The Dells, the GMs and even the Marriotts are not the norm when it comes to corporate blogging. In fact, a small percentage of Fortune 500 companies have an external blog.
Todd Defren at PR Squared posted recently about his chat with Fortune 500 marketers asking very basic questions about blogging. The good news, he says, is that they are interested and engaged… even cautiously experimental.
Over at MicroPersuasion, Steve Rubel talks about the new Forester Research report from Charlene Li and Josh Bernoff called Social Technographics. Their research uses the analogy of the participation ladder that looks a little something like this:

The majority of people are “inactives” (52%). This group does not read blogs, watch peer-generated video (YouTube, Google Video), listen to podcasts, use social networks (MySpace, Facebook), use RSS, tag Web pages, comment on blogs, publish or maintain a blog, upload video or publish a Web page.

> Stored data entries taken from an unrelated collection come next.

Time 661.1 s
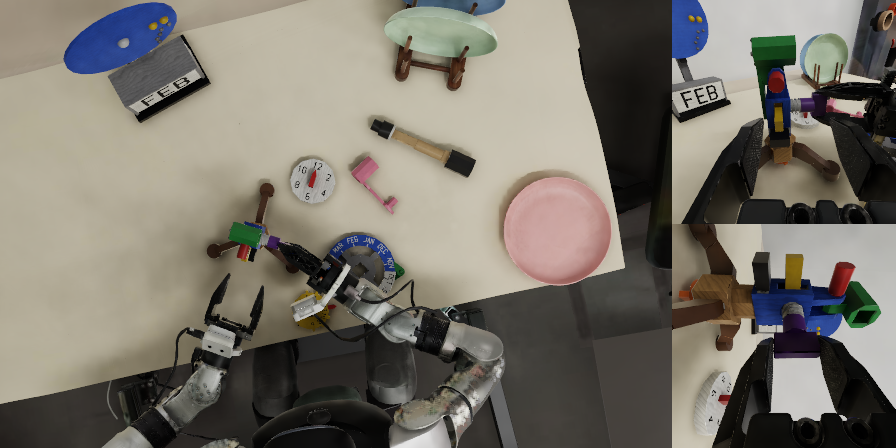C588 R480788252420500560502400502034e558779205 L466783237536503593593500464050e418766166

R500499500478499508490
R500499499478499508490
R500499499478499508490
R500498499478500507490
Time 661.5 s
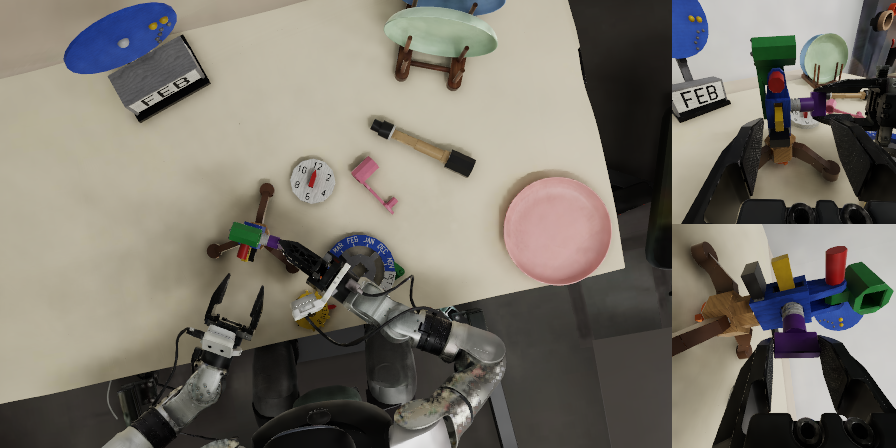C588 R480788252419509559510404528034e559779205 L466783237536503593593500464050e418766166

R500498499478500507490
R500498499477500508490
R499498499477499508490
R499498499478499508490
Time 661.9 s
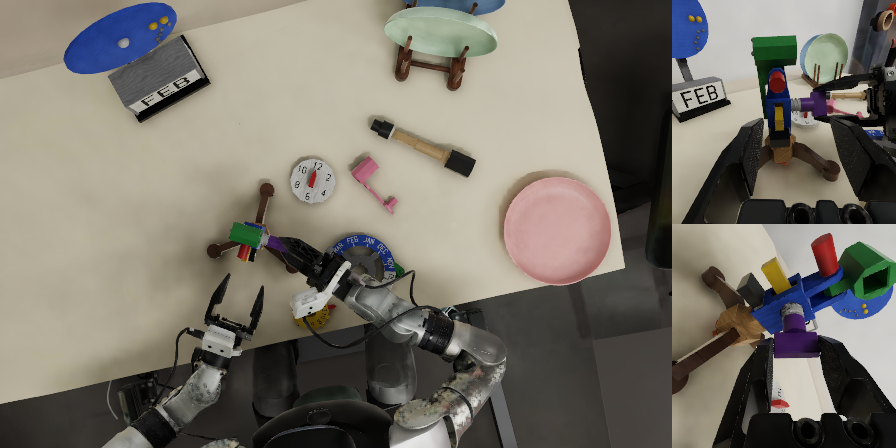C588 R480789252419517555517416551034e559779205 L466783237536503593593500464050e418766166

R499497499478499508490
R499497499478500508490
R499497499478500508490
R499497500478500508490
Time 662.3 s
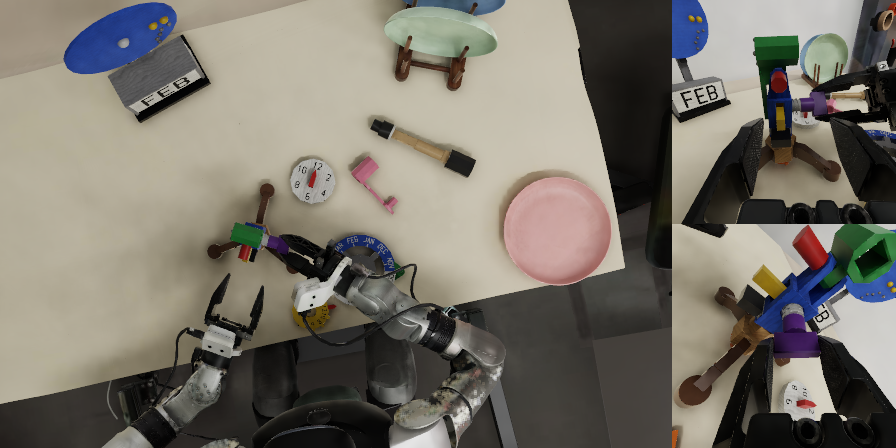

Borrowing a phrase from the diffusion of innovations theory, as public relations PRos, we understand that innovators and early adopters are not the majority of consumers (or clients or stakeholders). The category breakdown looks like this: (from Wikipedia, which does a nice job with these descriptions).
- innovators – venturesome, educated, multiple info sources, greater propensity to take risk (2.5% of people)
- early adopters – social leaders, popular, educated (13.5%)
- early majority – deliberate, many informal social contacts (34%)
- late majority – skeptical, traditional, lower socio-economic status (34%)
- laggards – neighbours and friends are main info sources, fear of debt (16%)
Early adopters are important for communicators to reach because of the “social leader” and “popular” ideas in the categories above. But the higher the costs (financial, social/reputational, opportunity), the longer it takes for an idea to diffuse. And really, participating in social media has a high cost.
As you think about recommending social media strategies to clients in the future, or how to participate in them yourself, consider these categories (both Li’s and the diffusion categories). Based on where your audiences are on the participation ladder, what strategies and tactics will you need to use?